Since 1974 an annual Students World Championship tournament has been held in the northern city of Umeå, whereby some standardized rules are followed. The world championship is called Brännbollscupen, which is followed by the festival Brännbollsyran.

Brännboll is enjoyed by elementary schoolchildren in the American Upper Midwest (particularly Minnesota), due to the area's large Scandinavian influence.

A similar game, brennball, is popular in PE classes at German schools. It is usually played indoors, with a larger ball (such as a volleyball or a basketball) and without a bat; batting is replaced by throwing. The bases are usually far larger than in baseball and more than one player can be on the same base at the same time. German brennball is rarely played outside a PE setting.

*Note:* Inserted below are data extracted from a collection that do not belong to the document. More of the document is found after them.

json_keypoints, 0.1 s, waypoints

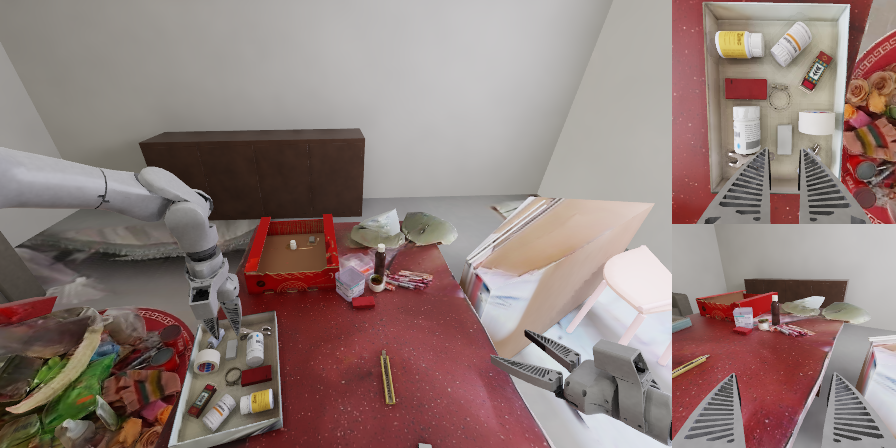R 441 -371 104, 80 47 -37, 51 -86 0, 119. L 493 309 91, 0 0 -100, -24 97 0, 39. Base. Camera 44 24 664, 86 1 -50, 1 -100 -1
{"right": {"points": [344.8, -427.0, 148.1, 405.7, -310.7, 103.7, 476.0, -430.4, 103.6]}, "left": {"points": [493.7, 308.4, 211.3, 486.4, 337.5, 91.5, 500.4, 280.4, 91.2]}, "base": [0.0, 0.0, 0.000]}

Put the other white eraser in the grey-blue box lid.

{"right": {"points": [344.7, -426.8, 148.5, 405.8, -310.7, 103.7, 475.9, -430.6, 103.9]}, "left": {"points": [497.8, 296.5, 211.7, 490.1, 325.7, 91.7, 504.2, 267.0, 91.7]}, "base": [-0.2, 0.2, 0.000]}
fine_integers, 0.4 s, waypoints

In Norway another similar game, called dødball (deadball or deathball), is common. The game has six or five rings (approximately one meter in diameter) marked on the ground instead of four bases, limiting the number of players secured by a given ring to the amount that can fit within it. The term "dead" (død) is used instead of "burnt" or "out". When the catcher gets the ball he or she also has to bounce it on the ground (usually on a predetermined square called døboksen, "the death box") and shout "dø" ("die"). A dead player is exempt from play for the rest of the round unless a home run is achieved; in which case a set number of dead players (usually either one or all of them, depending on the rule-set) are "saved" and allowed to rejoin the queue. To complete a run a player has to reenter the "in" side of the field rather than just reaching the last base. Scoring- and win-conditions varies widely from rule-set to rule-set. Points can be determined by runs, just by home runs, by rounds won (usually determined by reaching set numbers of home runs for the in-team or dead players for the out-team) or by combinations of the above. Sometimes points are not used at all and a game ends with no formal winner after a set amount of time.

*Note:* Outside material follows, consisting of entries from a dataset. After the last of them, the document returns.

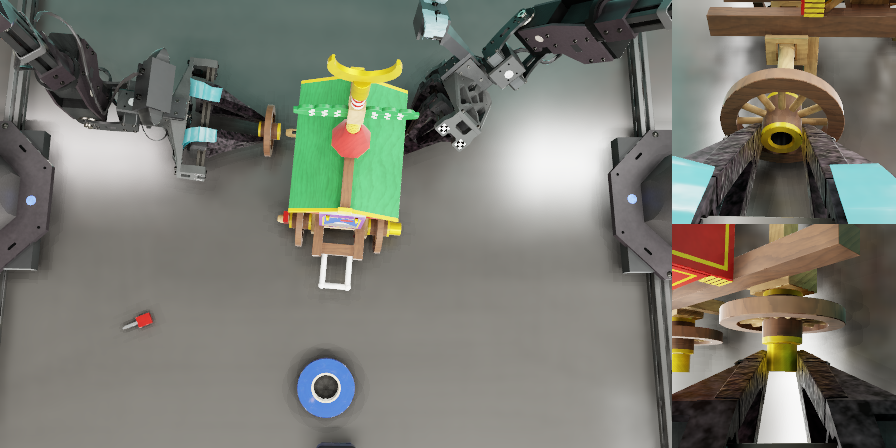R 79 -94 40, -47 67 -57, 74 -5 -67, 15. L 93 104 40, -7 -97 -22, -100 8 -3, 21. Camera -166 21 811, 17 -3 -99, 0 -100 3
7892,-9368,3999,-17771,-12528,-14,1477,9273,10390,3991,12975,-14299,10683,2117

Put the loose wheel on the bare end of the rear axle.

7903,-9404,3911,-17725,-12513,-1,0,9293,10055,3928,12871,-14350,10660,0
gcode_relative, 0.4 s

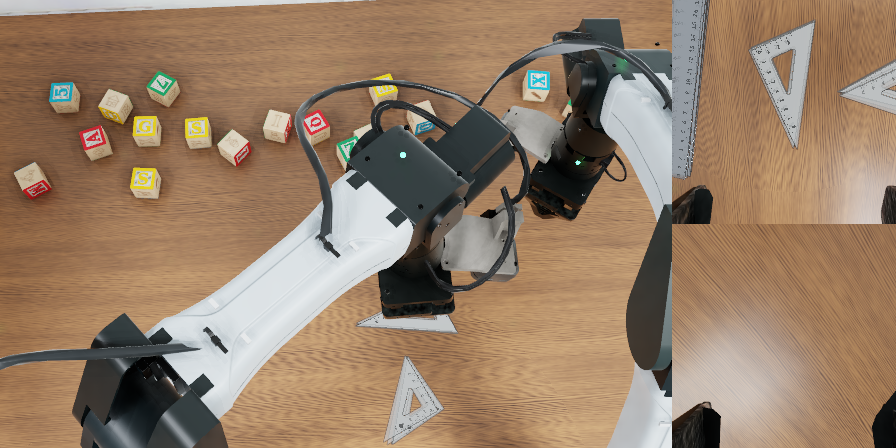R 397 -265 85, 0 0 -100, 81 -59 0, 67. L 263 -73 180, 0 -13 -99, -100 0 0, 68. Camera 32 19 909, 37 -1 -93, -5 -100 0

Another version of the game, popular among students, is called ölbrännboll (beer-brännball), where beercases are used as bases so the players of the batting team, waiting to run can drink freely. It is however not mandatory to drink while waiting.
One version of the game where drinking is mandatory is vinbrännboll (wine-brännball), where you take a glass of wine after passing the fourth base and thus being "safe".